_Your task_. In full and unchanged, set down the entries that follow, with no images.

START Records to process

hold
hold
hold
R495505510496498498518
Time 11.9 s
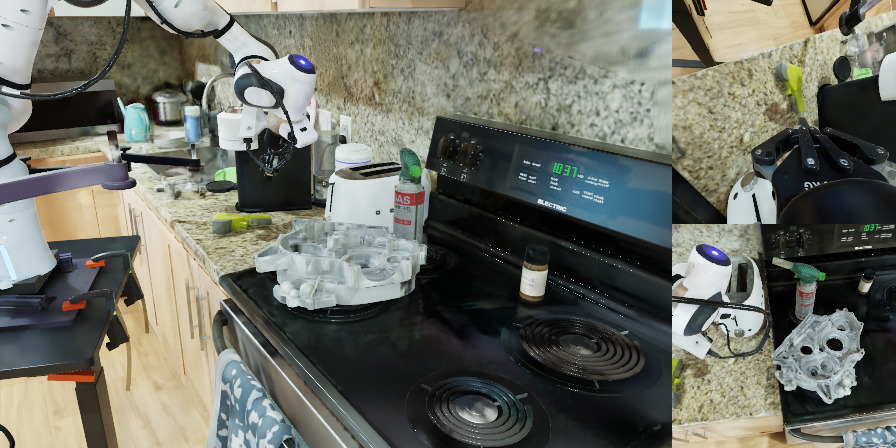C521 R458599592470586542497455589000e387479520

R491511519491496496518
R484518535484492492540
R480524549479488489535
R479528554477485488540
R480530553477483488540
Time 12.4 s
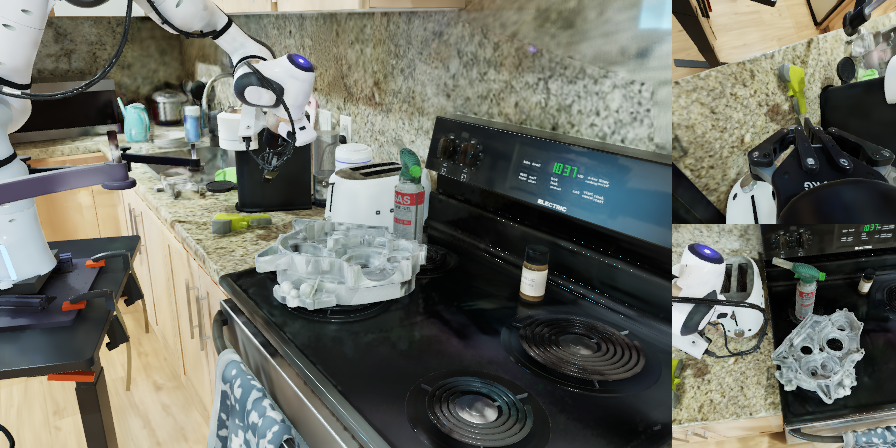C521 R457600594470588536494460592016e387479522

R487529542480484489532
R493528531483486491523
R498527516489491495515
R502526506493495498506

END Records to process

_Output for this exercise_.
hold
hold
hold
R495505510496498498518
Time 11.9 s
C521 R458599592470586542497455589000e387479520

R491511519491496496518
R484518535484492492540
R480524549479488489535
R479528554477485488540
R480530553477483488540
Time 12.4 s
C521 R457600594470588536494460592016e387479522

R487529542480484489532
R493528531483486491523
R498527516489491495515
R502526506493495498506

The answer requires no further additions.